Referring to FIG. 1 , the electric vehicle charging apparatus of the present disclosure may include a SiC relay, and the SiC relay may include a SiC drive module 300 that sends an on/off driving signal (S30) to a SiC MOSFET, and a SiC MOSFET module 400 provided with the SiC MOSFET 410. That is, a driving signal S30 may be sent from the SiC drive module 300 to the gate of the SiC MOSFET 410.
Referring to FIG. 3 , the SiC drive module 300 may include a digital isolator 310 and a charge pump 320.
Most isolation isolators in circuits using DC electricity use galvanic isolation, which may be a circuit design technique that allows sub-circuits within a specific circuit to communicate with each other while preventing unwanted direct current from flowing in the middle. By using this technique, users or low voltage circuits can be protected from high voltage. Galvanic isolation means that no current flows between two circuits, but electrical signals or power may travel.
Methods such as capacitance, inductance, electromagnetic waves, light, sound, and mechanics may be used for galvanic isolation, and necessary parts may include photocouplers, transformers, relays, hall sensors, and the like.

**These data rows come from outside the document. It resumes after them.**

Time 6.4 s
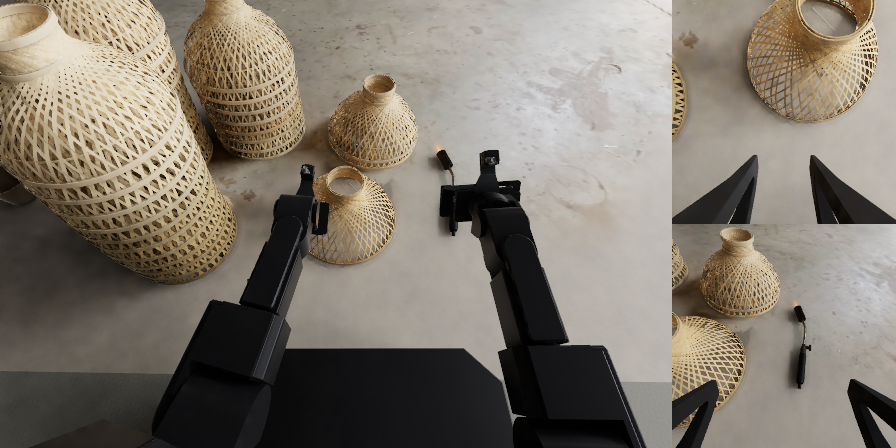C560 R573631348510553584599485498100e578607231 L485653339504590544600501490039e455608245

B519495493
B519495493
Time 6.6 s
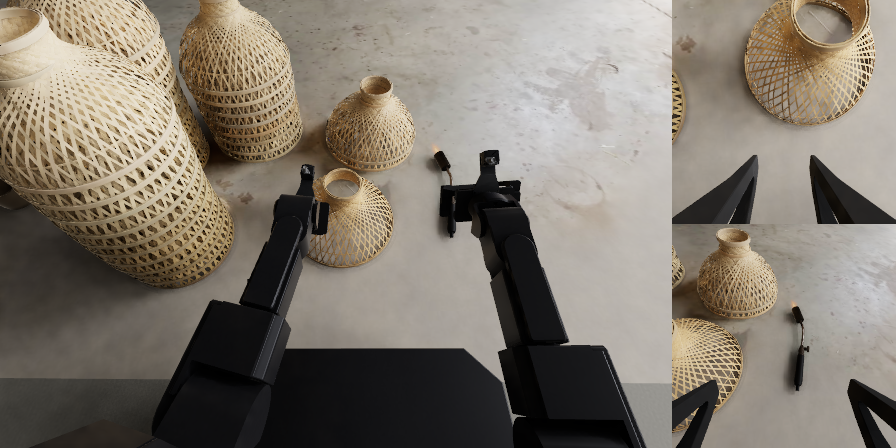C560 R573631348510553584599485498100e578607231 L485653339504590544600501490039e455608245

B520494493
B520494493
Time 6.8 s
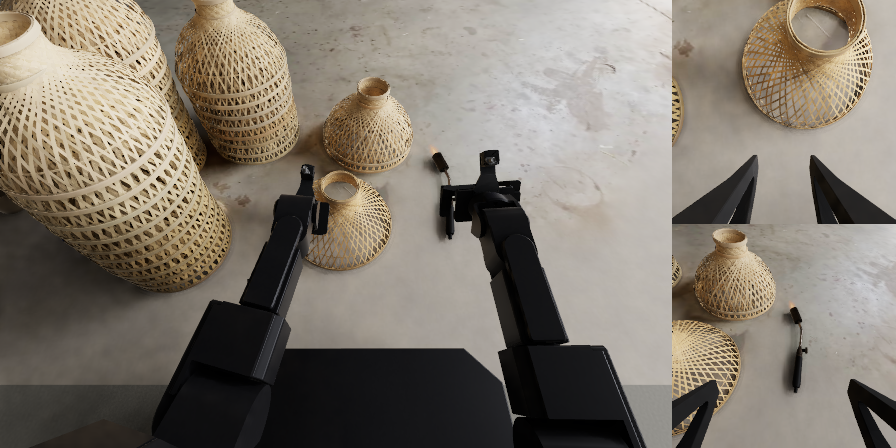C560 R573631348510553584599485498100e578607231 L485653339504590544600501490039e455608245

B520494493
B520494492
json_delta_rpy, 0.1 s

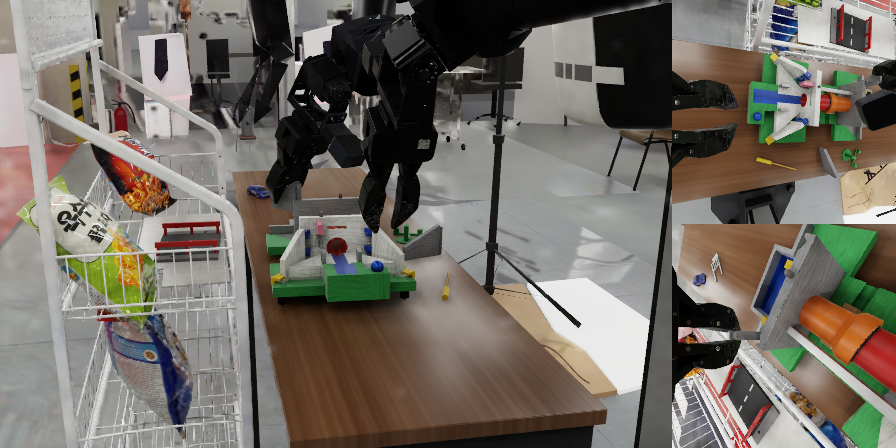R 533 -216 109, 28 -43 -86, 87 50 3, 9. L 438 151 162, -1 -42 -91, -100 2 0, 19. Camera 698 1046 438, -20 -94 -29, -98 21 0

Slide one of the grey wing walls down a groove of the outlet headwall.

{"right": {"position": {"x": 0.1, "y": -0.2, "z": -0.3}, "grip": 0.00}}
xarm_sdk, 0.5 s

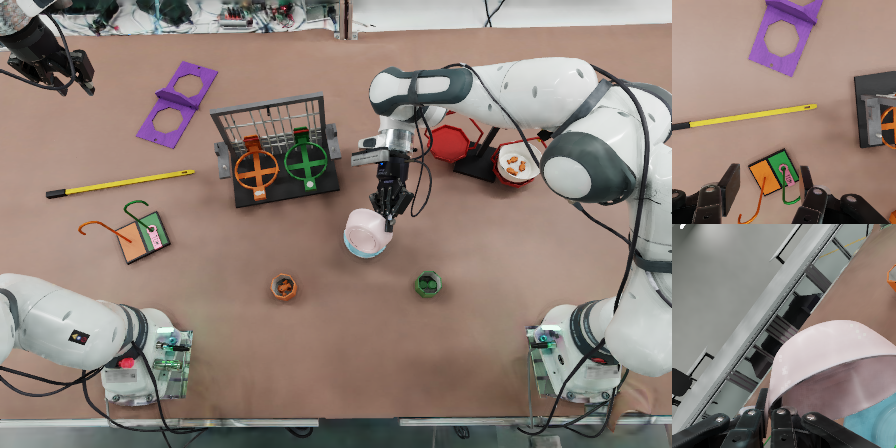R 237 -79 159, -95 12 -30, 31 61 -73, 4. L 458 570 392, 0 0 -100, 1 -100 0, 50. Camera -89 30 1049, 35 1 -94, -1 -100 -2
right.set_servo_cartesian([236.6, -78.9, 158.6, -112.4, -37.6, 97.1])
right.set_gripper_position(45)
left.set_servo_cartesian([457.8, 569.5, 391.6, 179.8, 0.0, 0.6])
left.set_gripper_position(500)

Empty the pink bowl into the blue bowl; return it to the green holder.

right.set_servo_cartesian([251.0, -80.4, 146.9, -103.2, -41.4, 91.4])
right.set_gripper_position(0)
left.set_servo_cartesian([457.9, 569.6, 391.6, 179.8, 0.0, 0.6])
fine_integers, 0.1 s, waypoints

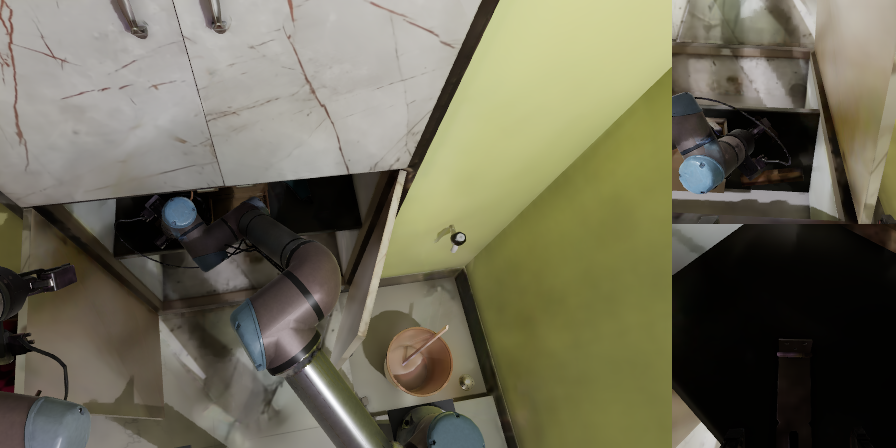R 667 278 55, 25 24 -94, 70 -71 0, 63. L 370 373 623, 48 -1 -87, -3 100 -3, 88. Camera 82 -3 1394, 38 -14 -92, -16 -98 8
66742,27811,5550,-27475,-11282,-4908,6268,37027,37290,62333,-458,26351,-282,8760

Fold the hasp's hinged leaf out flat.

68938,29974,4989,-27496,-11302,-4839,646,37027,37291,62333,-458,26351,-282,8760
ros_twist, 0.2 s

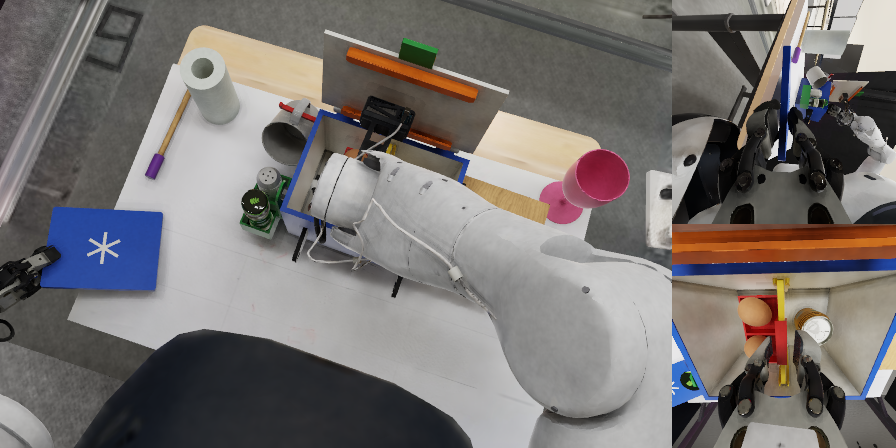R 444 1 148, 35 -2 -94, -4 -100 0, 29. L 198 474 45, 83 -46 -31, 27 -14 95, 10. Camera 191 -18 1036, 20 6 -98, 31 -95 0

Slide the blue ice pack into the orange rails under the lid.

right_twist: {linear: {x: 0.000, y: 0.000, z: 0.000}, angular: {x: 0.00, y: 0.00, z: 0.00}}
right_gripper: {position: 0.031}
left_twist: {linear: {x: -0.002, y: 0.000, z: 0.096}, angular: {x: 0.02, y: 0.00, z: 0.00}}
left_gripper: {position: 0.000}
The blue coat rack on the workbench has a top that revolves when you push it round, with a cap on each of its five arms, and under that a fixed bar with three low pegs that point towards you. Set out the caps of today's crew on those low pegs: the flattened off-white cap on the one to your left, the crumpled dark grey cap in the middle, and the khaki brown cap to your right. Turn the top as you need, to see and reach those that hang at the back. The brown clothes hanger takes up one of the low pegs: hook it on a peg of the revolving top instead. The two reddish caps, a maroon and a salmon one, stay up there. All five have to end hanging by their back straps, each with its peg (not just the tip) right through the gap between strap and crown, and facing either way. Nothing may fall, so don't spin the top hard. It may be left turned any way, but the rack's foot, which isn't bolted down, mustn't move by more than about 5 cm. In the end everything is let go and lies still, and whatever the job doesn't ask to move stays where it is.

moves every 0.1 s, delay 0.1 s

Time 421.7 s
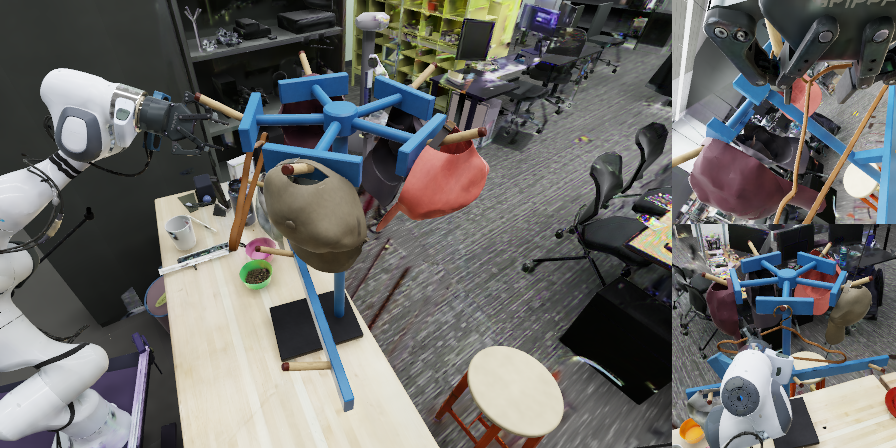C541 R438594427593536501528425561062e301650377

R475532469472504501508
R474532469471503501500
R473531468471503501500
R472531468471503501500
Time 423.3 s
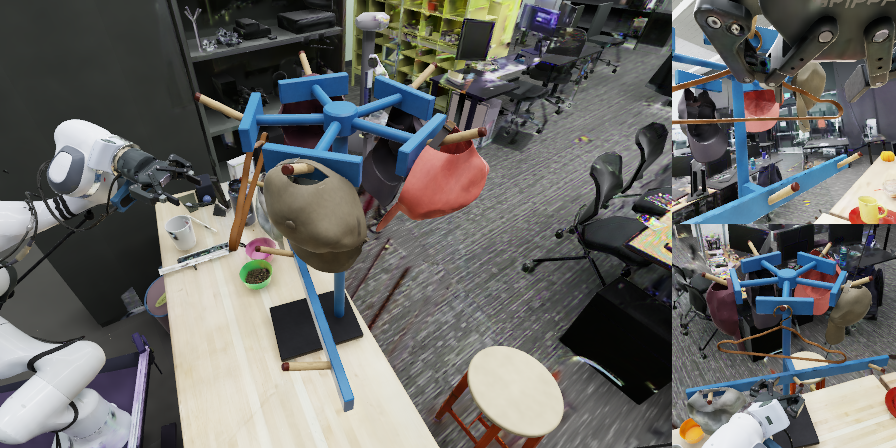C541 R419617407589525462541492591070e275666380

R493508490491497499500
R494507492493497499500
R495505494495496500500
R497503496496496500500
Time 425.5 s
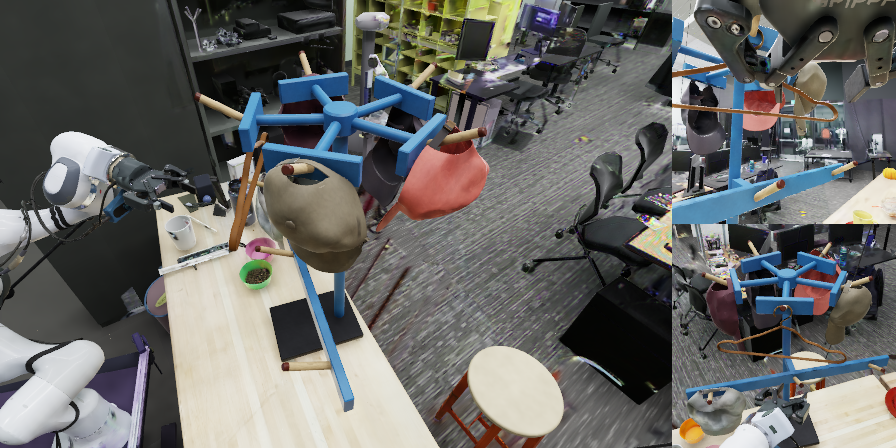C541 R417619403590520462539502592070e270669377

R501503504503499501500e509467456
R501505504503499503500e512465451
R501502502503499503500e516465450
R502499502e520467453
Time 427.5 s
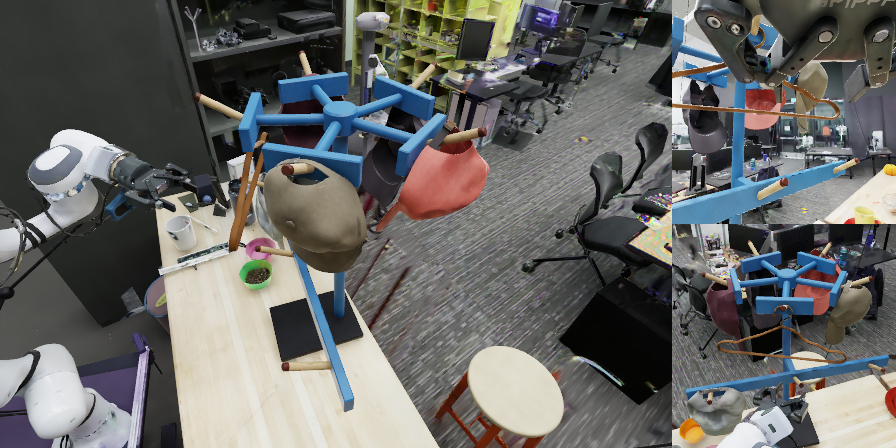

A digital isolator 310 of the present disclosure may be a digital isolator that does not use an LED and a photo transistor. Thus, the response speed may be much faster than that using the LED. Of course, it is possible to protect devices from external noise/surge. Since the present disclosure uses the SiC MOSFET 410 capable of high-speed switching at high frequency, the digital isolator 310 may be used because a SiC drive for controlling the SiC MOSFET 410 also has to have a corresponding response speed. The digital isolator 310 may perform a role similar to that of an opto-coupler, except that the digital isolator 310 should operate at high voltage and high frequency. The opto-coupler is an optical couple in which an LED and a phototransistor are combined in a device. The opto-coupler may transmit electrical signals using light, which can be important for noise countermeasure circuits, and may have a structure in which light reaches the phototransistor and turns on the transistor when only a voltage and electric current sufficient to turn on the LED therein are applied.
With digital isolators, digital signals may be sent across galvanic isolation boundaries and multiplexed digital channels may be easily obtained. In this context, even though the digital isolator 310 is a relatively expensive technology, it makes it possible to simplify the circuit configuration, and as a result, the net cost can be reduced.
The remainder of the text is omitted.